This is hugely uncool.
Allow me to be alarmist for a moment (John is, was, and always will be fine, but please indulge me): We’re sailing in water cold enough to induce hypothermia and kill anyone. The drysuits change it into a playground, but only if they’re working. Imagine launching with an unknowingly unzipped drysuit…you have a good run out, jibe off swell a few hundred yards out, and catch your first wave. You don’t fall, remain unaware of your unzipped state, jibe on the inside and now head way to the outside where you see some big beautiful waves setting up. Jibing a quarter mile out you fall, and take on three gallons of ice-cold water. Realizing that you never zipped up (as you shout, crosseyed in discomfort) you set up to waterstart as fast as you can. But the wind is a bit light, so you can’t get any power in the sail at all when you’re in a trough, and as some swell brings you back up into the wind, twenty extra pounds of water in your drysuit prevents you from getting back up on the board. The cycle repeats.

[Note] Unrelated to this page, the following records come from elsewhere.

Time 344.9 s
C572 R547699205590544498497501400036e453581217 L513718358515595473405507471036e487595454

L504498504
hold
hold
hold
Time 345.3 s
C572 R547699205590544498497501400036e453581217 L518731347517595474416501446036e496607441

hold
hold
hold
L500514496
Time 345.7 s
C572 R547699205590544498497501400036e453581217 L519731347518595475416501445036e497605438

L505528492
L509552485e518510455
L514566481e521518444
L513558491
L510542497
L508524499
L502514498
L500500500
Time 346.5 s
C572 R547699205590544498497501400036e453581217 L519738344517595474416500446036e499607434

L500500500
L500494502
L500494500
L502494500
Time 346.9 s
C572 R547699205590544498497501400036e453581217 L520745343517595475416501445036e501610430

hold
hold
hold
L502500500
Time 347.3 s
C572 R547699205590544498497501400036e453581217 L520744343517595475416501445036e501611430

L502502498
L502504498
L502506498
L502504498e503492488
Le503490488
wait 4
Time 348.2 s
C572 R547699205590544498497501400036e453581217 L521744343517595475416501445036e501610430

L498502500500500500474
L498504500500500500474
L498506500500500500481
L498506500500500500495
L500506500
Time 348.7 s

After a minute of this you are in trouble. Maybe it’s three minutes before one of your friends (on shore, taking a break during the lull) comes out to check on you. Now you are unable to sail, and your friend has to figure out how to get you on your board and somehow drag your icy ass back to shore before your heart stops beating. (Hey while we’re having so much fun reading this post, hop on over here and read a bunch of stories about hypothermia deaths in cold water.)
Okay, you say, will you please relax? Who hasn’t launched with an unzipped drysuit, Mr. Editor of the Peconic Puffin? Haven’t you?
Of course I have. We all have. And like most all of us most of the time all I ended up with was a cold back and a quick scare. But sailing in the ocean things can get complicated. And at the Bowl yesterday with the currents swirling near the jetty, the winds up and down and forecasted to turn increasingly offshore, the Wolf’s little episode put safety front and center in our minds.
So to the great disappointment of the two seals hanging out on the inside and rating our jibes, we called it a day after a few hours. “I’ve sailed the Bowl for twenty years…I know when to quit,” said the Wolf. And we all resolved to double check our drysuit zippers in the future.
Scary! Preflight checklist each other? ("tendon - check!; zipper - check!; lines - check!")
Posted by: Sergey | February 26, 2010 at 04:20 PM
Exactly, Sergey! What you said and I check that the fin is solidly in the box.
The item to check that I think is best (or worst, depending on your perspective) hidden is the boom inhaul line that clamps the boom to the mast. If that snaps what the heck do you do? This is why I sail with safety line behind my reactor bar.
Posted by: Michael | February 26, 2010 at 05:00 PM
Hey Michael, potential situations like this one are exactly why I promote the heavy neoprene surf suits instead of bag style dry suits. There are lots of ways to put a hole in a suit of any construction... at least snug fitting neoprene only allows a bit of water in, and still insulates no matter how wet you get.
Regardless, I'm glad everyone's fine, and glad that you're using a "near-miss" to spread the word rather than waiting for a tragedy to deem it something to be concerned about!
Posted by: Andy | February 27, 2010 at 08:22 AM
skip the skippers meeting Pup, glad you are still with us...look whose calling the kettle black, eh....water feels allot heavier when it fills up your suit, been there! CD
Posted by: cd | March 01, 2010 at 08:18 PM
I do not own a dry suit for this reason, sorry I got on the Wolfs case, this time of year we must make sure all our gear is in top shape and always keep an eye out for each other. CD
Posted by: cd | March 01, 2010 at 08:29 PM
can't you guys teabag yourselves in the drink first before paddling out to sea?